If anything, you’ll grow to love the stamp collecting. Many come with delightful designs and when you look back at your passport in years to come, these stamps will bring your roaring back.
What happens if I lose my passport?
Losing a pilgrim’s passport certainly adds some hassle, but it’s also not something you’re going to be flogged for. Just speak to somebody at your hotel and they’ll be happy to direct you to the nearest location you can get a replacement.
Lost passports aren’t exactly a rarity, but you’ll probably be more annoyed with yourself for losing something that will have great sentimental value when you’ve finished.
How do I get my Compostela?
Once you’ve reached the hallowed gates of the Cathedral of Santiago de Compostela, your time on the Camino has come to an end, but there is one final act needed to get your Compostela.

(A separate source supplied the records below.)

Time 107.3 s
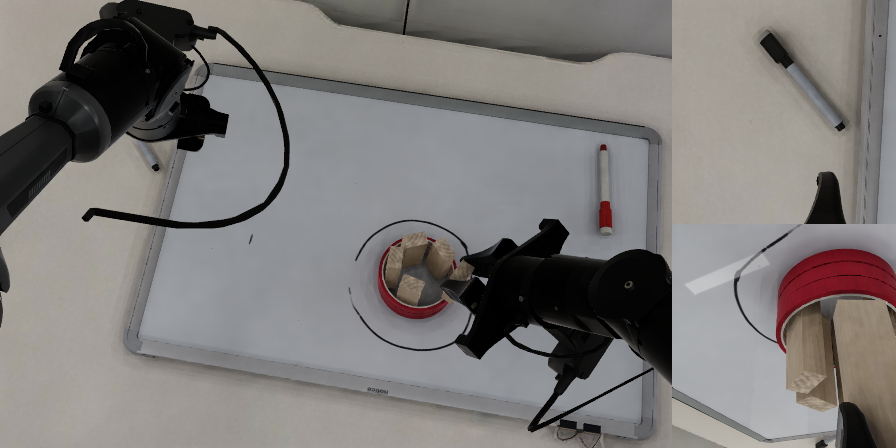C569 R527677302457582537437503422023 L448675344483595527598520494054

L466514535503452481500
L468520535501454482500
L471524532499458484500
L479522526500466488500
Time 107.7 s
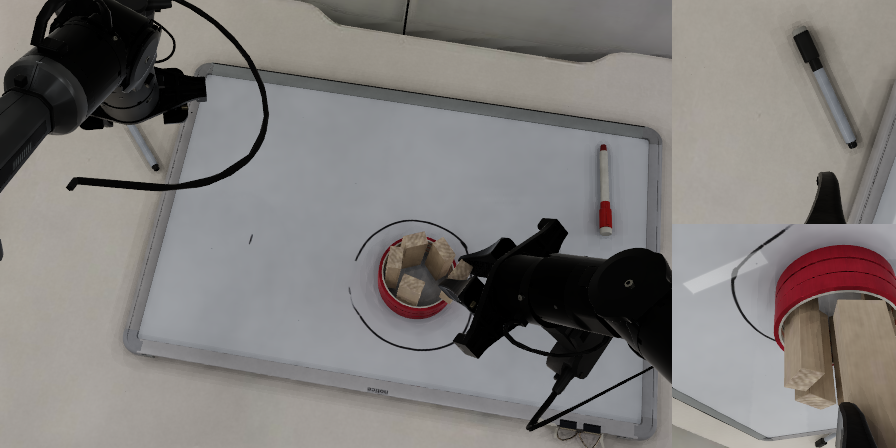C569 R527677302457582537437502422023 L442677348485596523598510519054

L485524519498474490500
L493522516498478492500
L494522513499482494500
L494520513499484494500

You’ll need to go to the Pilgrim’s Office in Santiago and first take a number. If there’s nobody around and it’s in the off-season, you might be able to go through immediately, but more often than not you’ll have some time to wait. You can either wait in the office or use the QR code on the ticket to find out your place in real-time and return later. It is recommended you return within at least 50 numbers from your own, so you don’t miss your slot.
This might sound a little complicated, but because of the large numbers of pilgrims, it’s become necessary to streamline the service as much as possible to prevent huge lines from forming outside.
When you return, you’ll be asked to present your passport which will be checked, then your Compostela will be filled out in front of you. You’ll have to give the information you want on your Compostela to whoever is behind the desk.
The Compostela are in Latin and are certainly aimed at the religious crowd rather than those doing it for sport or fun. If you would like a non-religious certificate instead, you can request it before the staff member begins.
Some Uwalk Paperwork Tips
- Keep your passport in a dry, safe place. Making sure it’s carefully tucked away at all times counts for very little if that pocket gets swamped with rainwater.
- A waterproof pouch or simply a plastic bag is also a good idea because passports have a habit of falling apart.
- You can also request a Certificate of Distance and a Cathedral Visit Certificate if you wish, both available from the same Pilgrim’s Office.
- You don’t necessarily need to get your Compostela right away and if you are staying in Santiago for a few days, you could also always go and enjoy the city after your arrival and then return first thing in the morning when the lines are at the shortest.
- Stamps are easily found along the Camino so there’s no need to feel like you necessarily need to go searching for them. Bars, restaurants, shops, and town halls have them and they are usually advertised somewhere so you’ll be able to spot them easily.